Posted by myco on March 28, 2009, at 15:07:06

In reply to Re: social anxiety vs. AvPD » myco, posted by Vincent_QC on March 28, 2009, at 14:10:02

> "Did you take any benzos now??? Or did you had an addiction to them before and succeed to stop them now?"

I take restoril occasionally but have recently been taking it more often due to serious lung illness since I need to sleep to get well. I had to get this med from another dr....my gp hates them and wont use at all with me...I think it may have something to do with my past substance abuse problems...he may be affraid I will get addicted but i dunno....he just doesnt like many medications. He is a "minimalist" if you know what I mean...the less meds in a patient the better.

>"I was drinking tons of vodka and beers on it also...it's worse my alcohol problem at the time"

I am recovering alcoholic...I used to use drugs and alcohol as a means of self medicating my anxiety since no dr would treat me properly with proper meds for anxiety. Was a horrible situation to get into since alcohol works great initially but then spend a year or so drinking a bottle of vodca or gin almost every night and you end up very depressed and angry...then do to much cocaine over time (works good to start for anxiety) but then you develop psychosis and paranoia horribly. I will never touch booze again since it led me in that direction. Drug use almost killed my spirit - my very sole or personality. You become empty inside, devoid of any positive emotional at all.

>"That's really strange, I hate the Valium now...I was put on it to gradually stop the benzos drugs...the famous Dr Ashton method..."

You should stop or do your best to stop. Try a different mabye...restoril is related to valium...it's a derivative or metabolite I believe. Seems, to me, better cleaner feel than valium but still suffers from the normal benzo problems. I prefer it to klon or xanax...but it still depresses me the next day after sleep...I dont like benzo's so far...mabye there is one out there that isnt depressing for me I dunno. I would need a different dr to experiment this way.
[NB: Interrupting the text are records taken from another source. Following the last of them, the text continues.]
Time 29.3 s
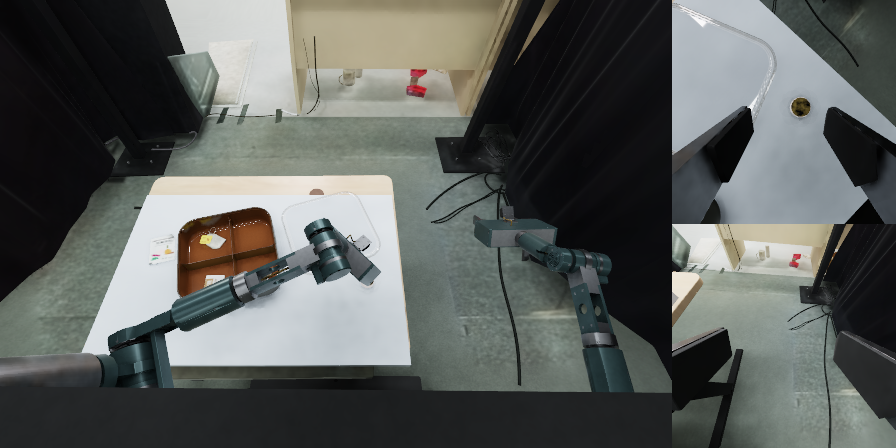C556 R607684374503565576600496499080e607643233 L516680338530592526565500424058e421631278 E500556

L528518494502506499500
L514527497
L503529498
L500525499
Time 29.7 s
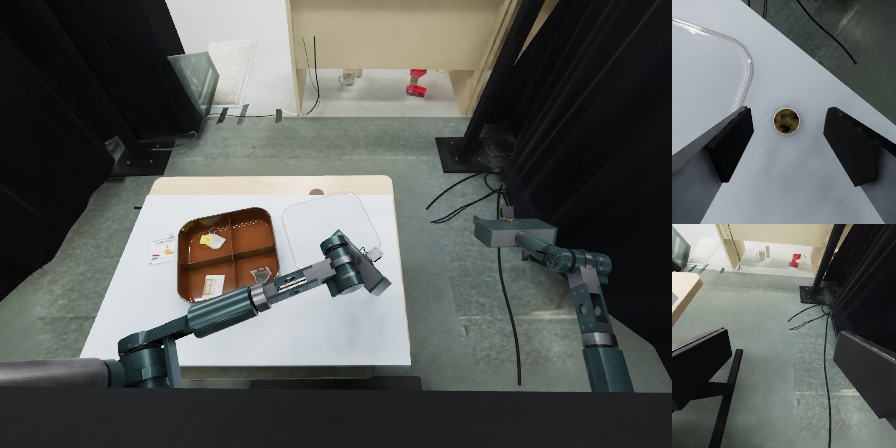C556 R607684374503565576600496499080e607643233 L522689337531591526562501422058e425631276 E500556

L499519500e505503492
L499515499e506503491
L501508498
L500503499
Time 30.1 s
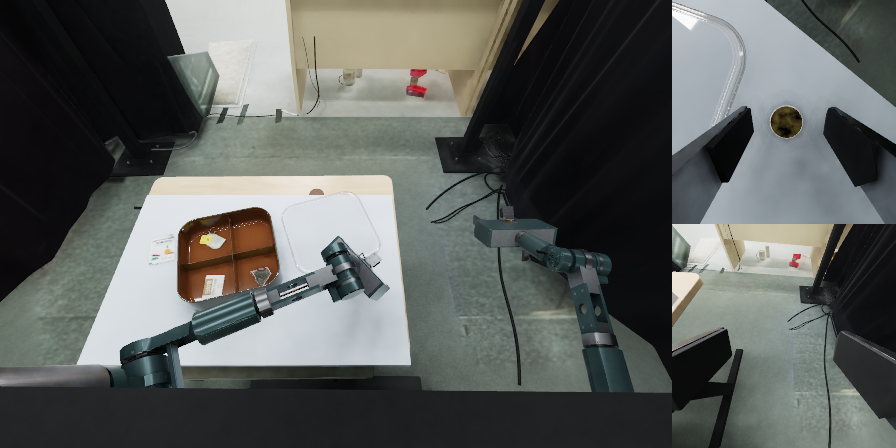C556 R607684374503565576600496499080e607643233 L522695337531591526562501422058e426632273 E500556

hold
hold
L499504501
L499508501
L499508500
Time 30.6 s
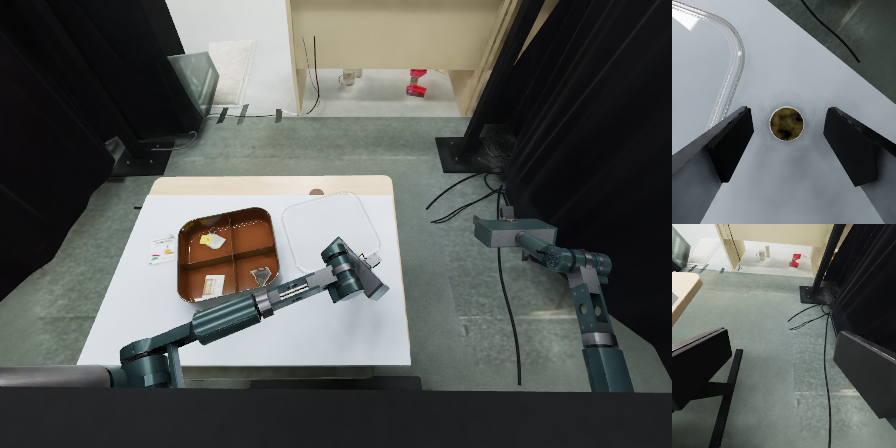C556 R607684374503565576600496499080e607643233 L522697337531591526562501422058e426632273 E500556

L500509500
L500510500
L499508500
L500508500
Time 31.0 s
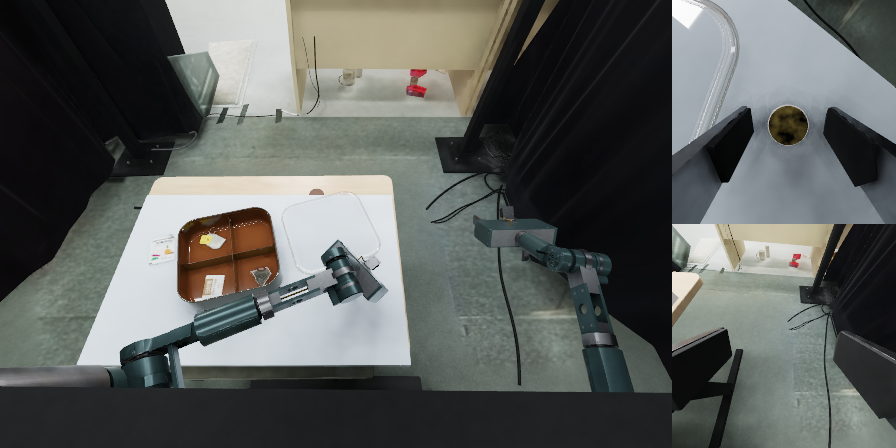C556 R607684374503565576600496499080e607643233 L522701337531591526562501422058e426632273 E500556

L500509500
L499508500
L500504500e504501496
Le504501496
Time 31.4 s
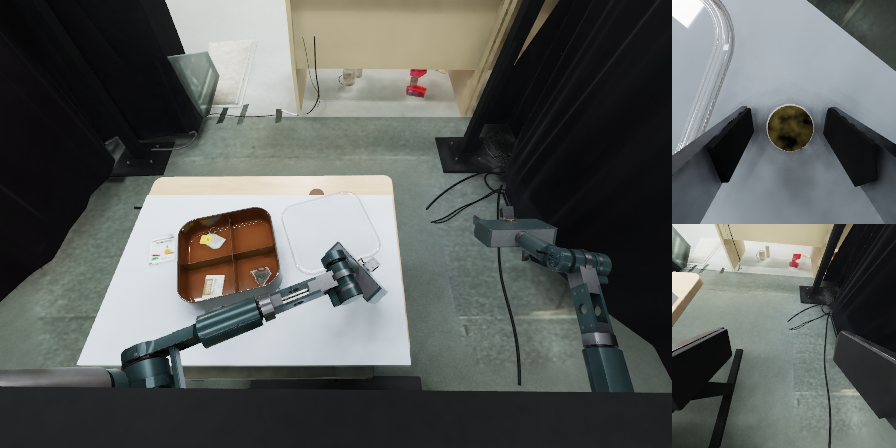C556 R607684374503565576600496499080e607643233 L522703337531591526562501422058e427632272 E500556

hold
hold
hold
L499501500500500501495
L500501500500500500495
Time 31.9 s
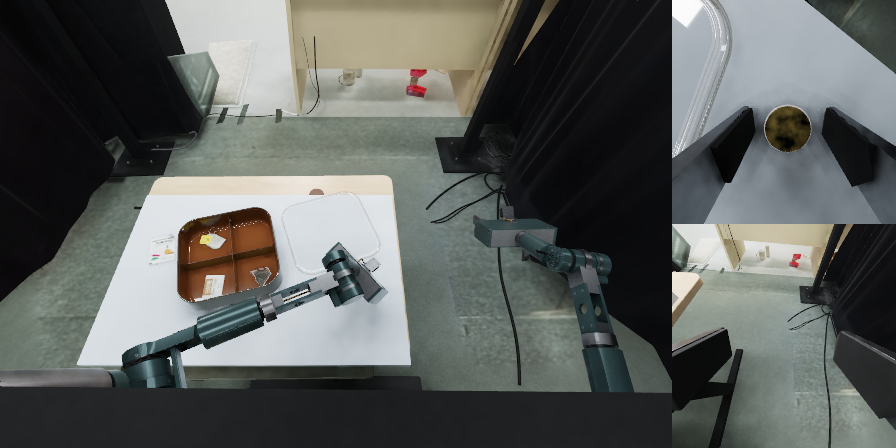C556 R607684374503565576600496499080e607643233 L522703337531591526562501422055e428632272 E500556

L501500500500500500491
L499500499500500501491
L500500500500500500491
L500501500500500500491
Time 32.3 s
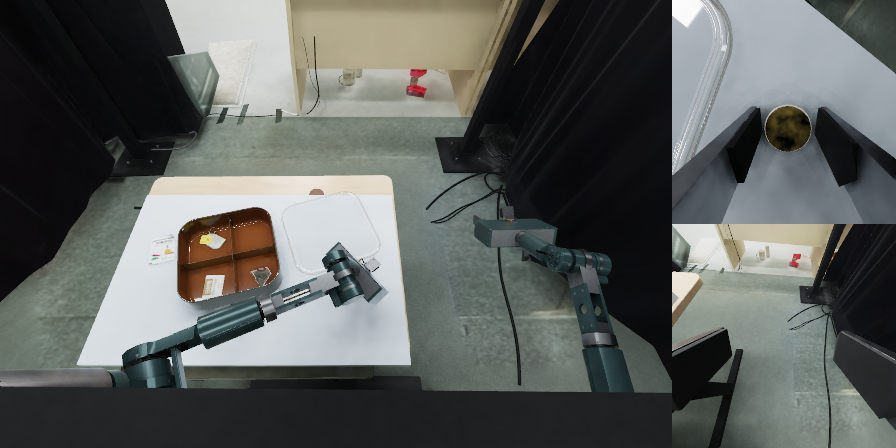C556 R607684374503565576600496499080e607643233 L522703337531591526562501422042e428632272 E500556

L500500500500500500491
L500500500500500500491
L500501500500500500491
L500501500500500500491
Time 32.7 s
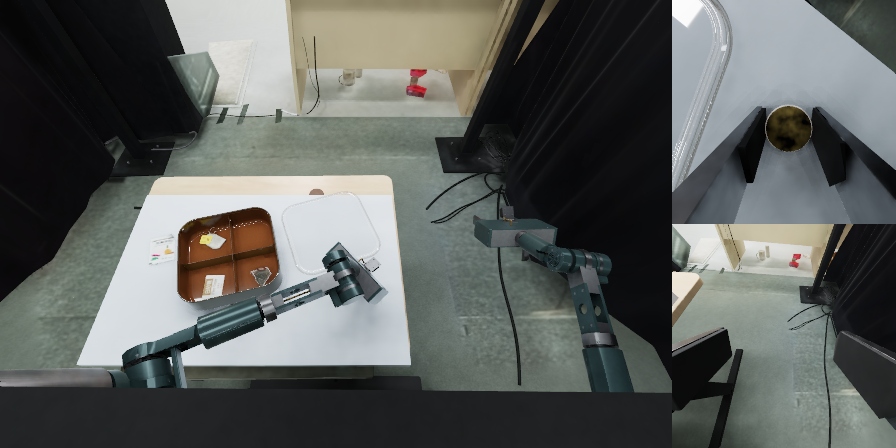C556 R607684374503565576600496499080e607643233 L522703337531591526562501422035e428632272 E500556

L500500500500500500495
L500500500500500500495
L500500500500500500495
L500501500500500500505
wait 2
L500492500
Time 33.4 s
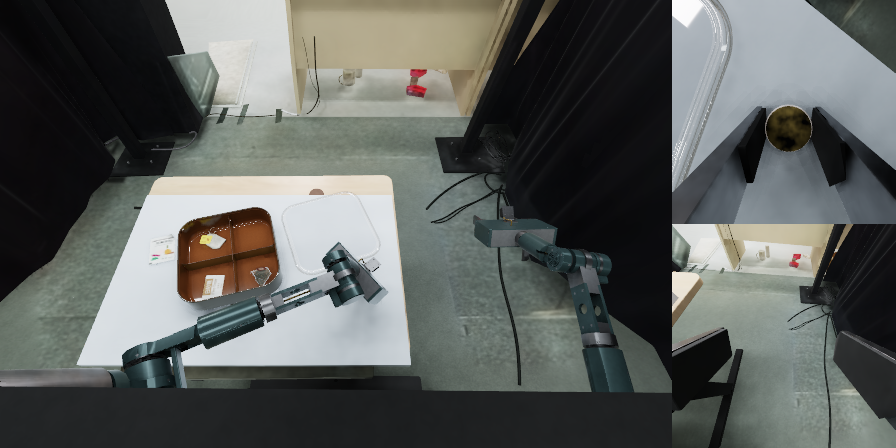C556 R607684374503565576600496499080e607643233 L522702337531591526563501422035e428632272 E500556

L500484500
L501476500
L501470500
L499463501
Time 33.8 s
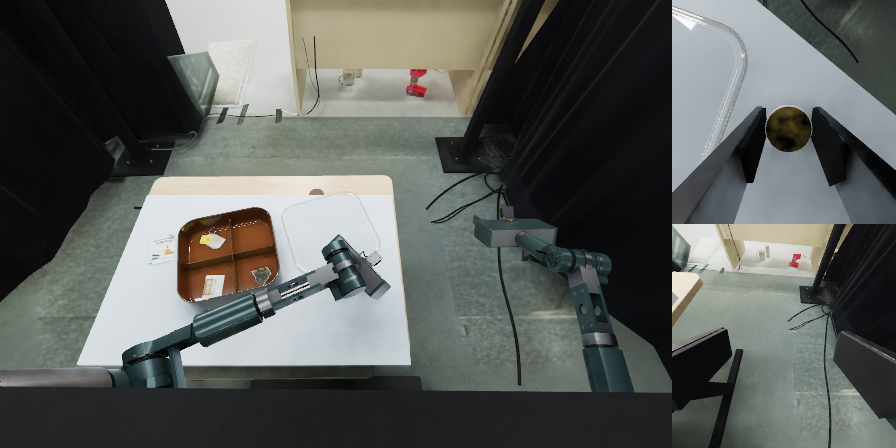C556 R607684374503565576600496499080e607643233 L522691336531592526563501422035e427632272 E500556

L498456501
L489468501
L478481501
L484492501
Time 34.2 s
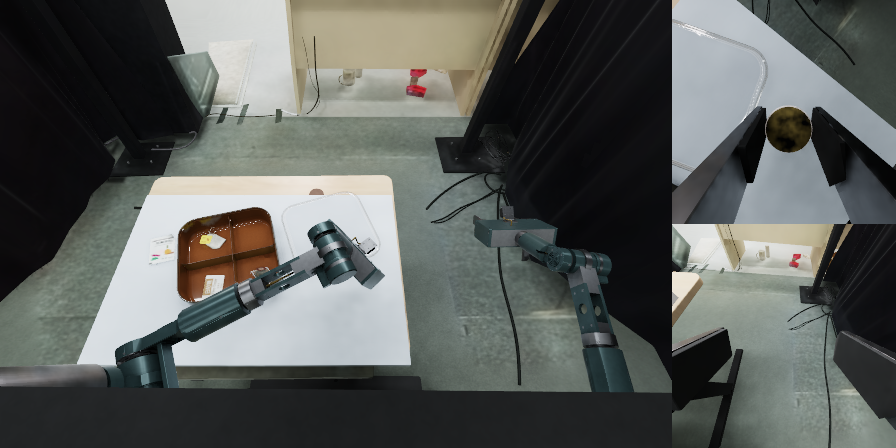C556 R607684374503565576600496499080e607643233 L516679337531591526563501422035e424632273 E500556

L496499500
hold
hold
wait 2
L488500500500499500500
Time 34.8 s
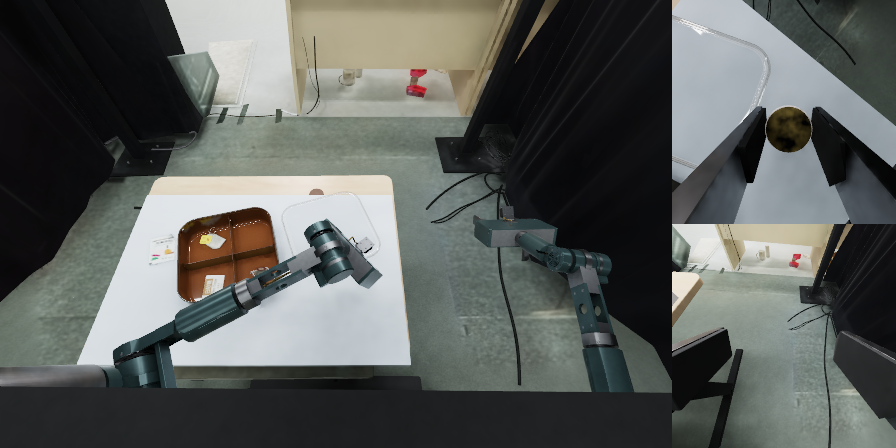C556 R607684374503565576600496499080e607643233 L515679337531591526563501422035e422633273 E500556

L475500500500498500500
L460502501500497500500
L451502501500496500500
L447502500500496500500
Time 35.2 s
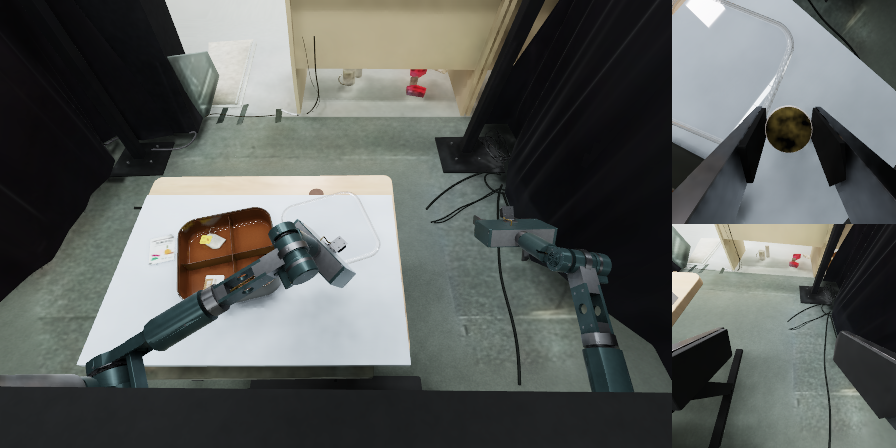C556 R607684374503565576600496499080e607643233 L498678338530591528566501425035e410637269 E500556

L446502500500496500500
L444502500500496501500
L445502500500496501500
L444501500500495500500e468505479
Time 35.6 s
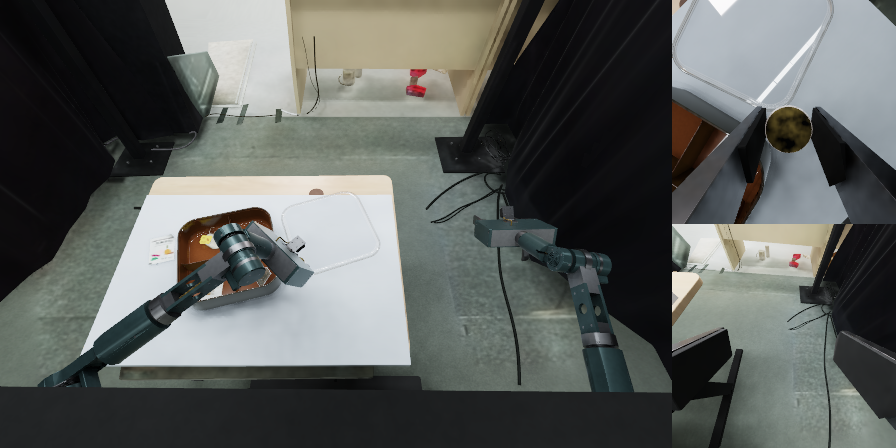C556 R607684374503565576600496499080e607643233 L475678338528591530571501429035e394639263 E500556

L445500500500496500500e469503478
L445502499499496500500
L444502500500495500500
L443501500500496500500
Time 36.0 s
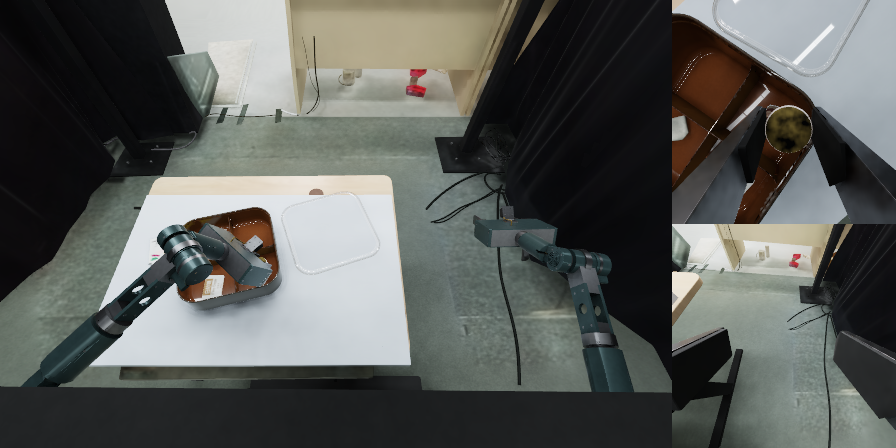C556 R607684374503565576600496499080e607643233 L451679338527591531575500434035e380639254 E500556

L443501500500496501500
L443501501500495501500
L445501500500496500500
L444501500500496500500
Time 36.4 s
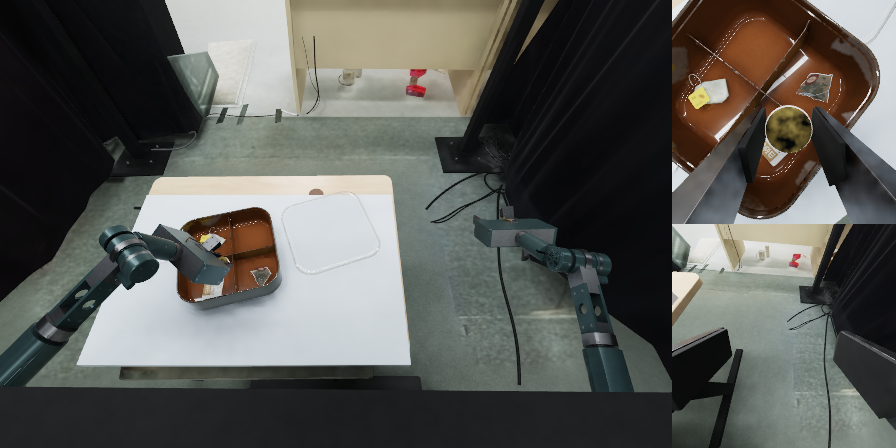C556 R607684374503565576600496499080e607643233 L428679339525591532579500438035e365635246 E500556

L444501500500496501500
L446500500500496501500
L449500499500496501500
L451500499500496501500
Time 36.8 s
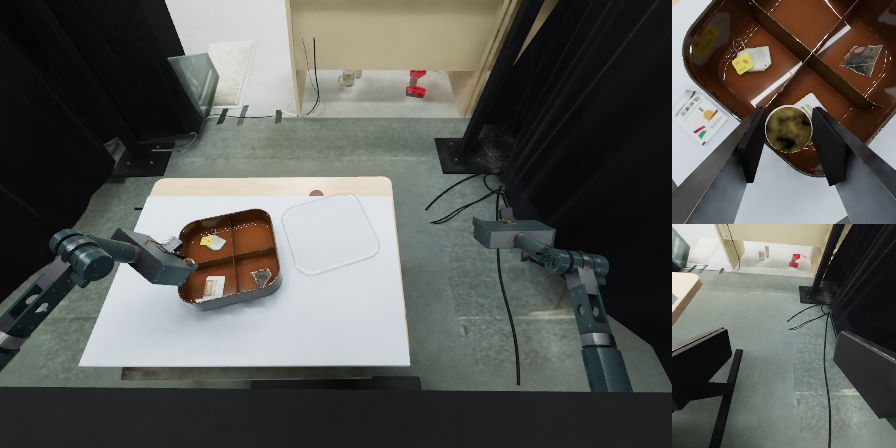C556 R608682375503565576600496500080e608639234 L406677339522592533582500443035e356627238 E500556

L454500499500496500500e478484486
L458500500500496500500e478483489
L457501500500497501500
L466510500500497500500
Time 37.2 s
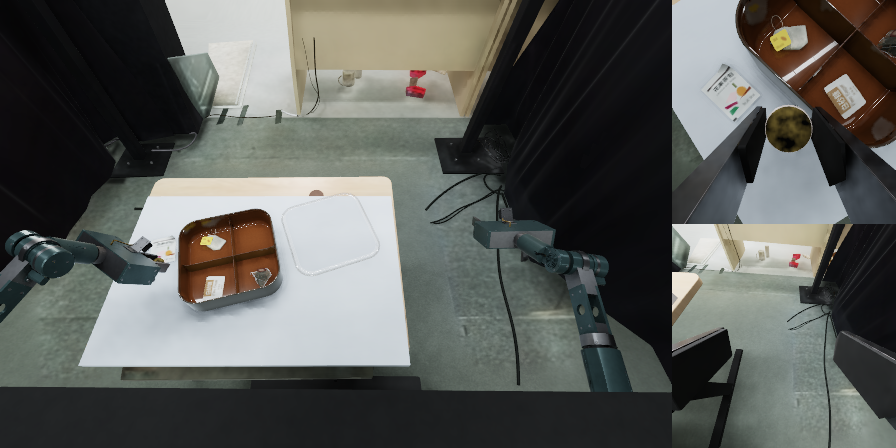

Sometimes I feel so left out and jealous of many of you people on this board...you have good pdocs who allow you to suggest ideas and work with you towards your making you the best they can....for me I've almost always had to fight with family dr's for any kind proper anxiety treatment....they dont like to treat this condition with meds, most of them....thats what led me to alcohol in the begining. I remember having a comvo with a fam dr in vancouver regarding this very thing...my alcohol abuse did not phase him at all and he remained against proper anxiety meds despite my plea to help me stop self medicating. I wish general physicians were better educated...ignorance and closing doors on treatment options for patients is no way to practice medicine, in my opinion.

>"I know it's not comming from my anxiety level, since I don't live anything new in my life, no new stressfull situation, nothing..."

I understand but anxiety and panic is running through your veins anyway Vince....situations no longer matter...your head and body are in a high state of anxiety at all times and will occasionally manifest itself with strange, often painful and difficult to explain, physical issues.


Also and I know this mould be really tough to do...you sound like perhaps you are in medication burnout...to many meds to often for too long has begun to take its toll on your body and mind...a break mabye, if you can...i dont know how you would do that though...hospitilize yourself mabye for awhile to "get clean", so to speak, then start again monotherapy after a few months. I can imagine remnents of past medications still in your system producing odd side effects and negative interactions with one another. Youve probably not given your head enough time to clear all that stuff out. My preference is always monotherapy but seems no drug provides max benefit in monotherapy alone...nardil has comes the closest to this for me and I'm greatful to have the the chance to try this med knowing how family dr's are here in canada...i got very very lucky to use it.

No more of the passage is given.